NOTA: Tenete presente che l’abilitazione del supporto dell’immutabilità a livello di versione per un contenitore non rende i dati in tale contenitore non modificabili.

Per usare criteri di immutabilità a livello di versione, è prima necessario abilitare in modo esplicito il supporto per WORM a livello di versione nel contenitore. Successivamente dal portale di Azure si potrà creare una Time-based retention policies per i dati immutable blob

Per maggiori informazioni vi invito a leggere l’articolo Configure immutability policies for blob versions – Azure Storage | Microsoft Docs

NOTA: Se avete abilitato la version-level immutability per il container non sarà possibile creare una legal hold policy ma solo una time retention policy.

Figura 14: Creazione di una Time Retention policy per l’immutable blob storage

Figura 15: Retention policy a livello di versione creata

Legal holds per gli immutable blob

Il Legal Hold è un criterio di immutabilità temporaneo che può essere applicato a scopo di indagine legale o criteri di protezione generale.

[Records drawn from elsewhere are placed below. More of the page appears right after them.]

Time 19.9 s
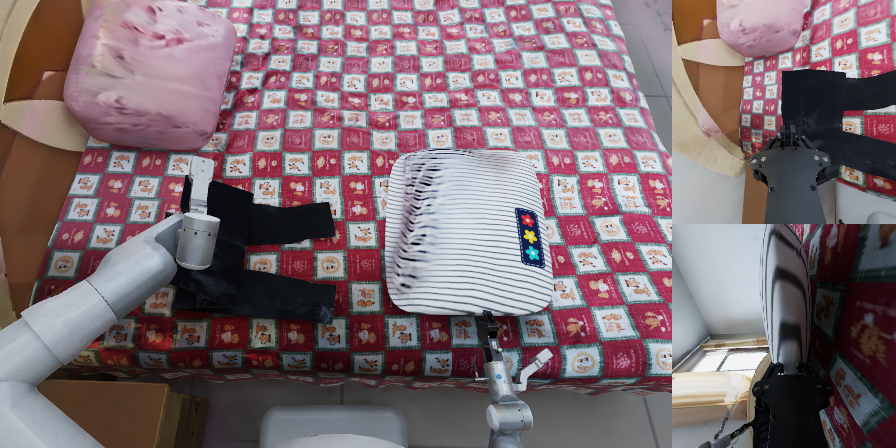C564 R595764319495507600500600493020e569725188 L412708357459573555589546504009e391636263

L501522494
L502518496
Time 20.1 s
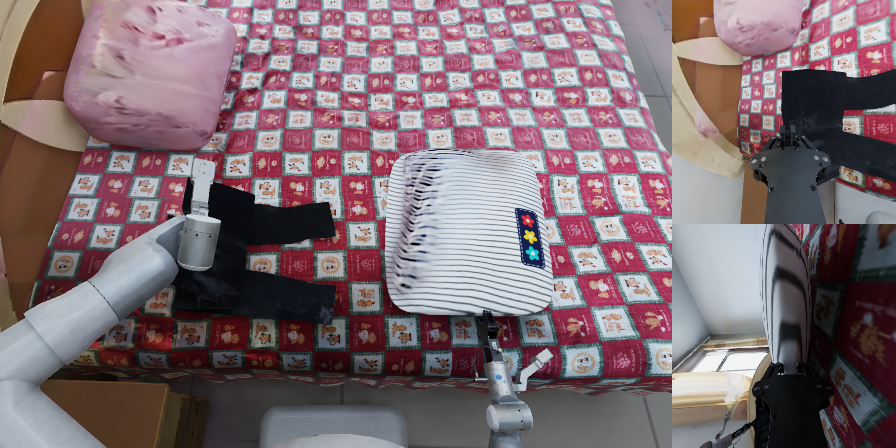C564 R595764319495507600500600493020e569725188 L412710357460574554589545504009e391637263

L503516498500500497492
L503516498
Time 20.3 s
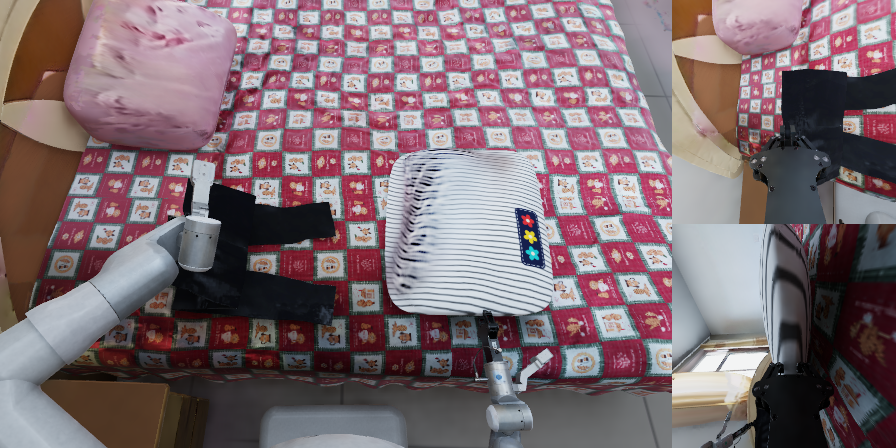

Un blocco legale archivia i dati blob in un formato write-once Read-Many (WORM) fino a quando i blocchi non vengono cancellati in modo esplicito. Quando è attivo un blocco legale, i Blob possono essere creati e letti, ma non modificati o eliminati.

Quando viene applicato un blocco a un contenitore, tutti i Blob esistenti passano a uno stato WORM non modificabile in meno di 30 secondi. Anche tutti i nuovi Blob caricati in tale contenitore protetto da criteri verranno spostati in uno stato non modificabile. Quando tutti i Blob sono in uno stato non modificabile, le operazioni di sovrascrittura o eliminazione nel contenitore non modificabile non sono consentite.

Un blocco a livello di contenitore deve essere associato a uno o più tag alfanumerici definiti dall’utente, che fungono da stringhe identificatore. Ad esempio, un tag può includere un ID caso o un nome di evento.

Trovate maggiori informazioni alla pagina Legal holds for immutable blob data – Azure Storage | Microsoft Docs

Creazione delle Immutable Storage policy

La creazione delle Immutable Storage policy è molto semplice e si può fare a livello di container.

Nelle figure sotto è mostrato come creare sia una Legal Hold immutable storage policy che una Time-retention immutable storage policy.

Figura 16: Aggiunta di una Legal Hold policy al Container

Figura 17: Aggiunta di una Time retention policy al container

Figura 18: Immutability policies aggiunte al container

NOTA: Non ci sono differenze di prezzo per quanto riguarda l’immutable storage e i dati immutabili vengono addebitati come i dati modificabili. In più tutti i livelli di accesso Blob supportano l’archiviazione non modificabile.

Conclusioni

Le diverse modalità di proteggere gli Azure Storage Account ci permettono di essere sicuri che i nostri dati siano protetti sia dalla cancellazione accidentale che dalla manomissione, sia da parte degli utenti malintenzionati che dei ransomware. L’archiviazione non modificabile consente alle organizzazioni sanitarie, agli istituti finanziari e ai settori correlati, di archiviare i dati in modo sicuro e può essere sfruttata in qualsiasi scenario per proteggere i dati critici da modifiche o eliminazioni.